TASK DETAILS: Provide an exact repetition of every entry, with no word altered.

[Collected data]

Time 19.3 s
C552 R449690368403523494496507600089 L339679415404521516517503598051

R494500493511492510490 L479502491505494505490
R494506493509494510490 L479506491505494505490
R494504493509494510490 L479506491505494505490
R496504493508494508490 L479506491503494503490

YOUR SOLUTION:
Time 19.3 s
C552 R449690368403523494496507600089 L339679415404521516517503598051

R494500493511492510490 L479502491505494505490
R494506493509494510490 L479506491505494505490
R494504493509494510490 L479506491505494505490
R496504493508494508490 L479506491503494503490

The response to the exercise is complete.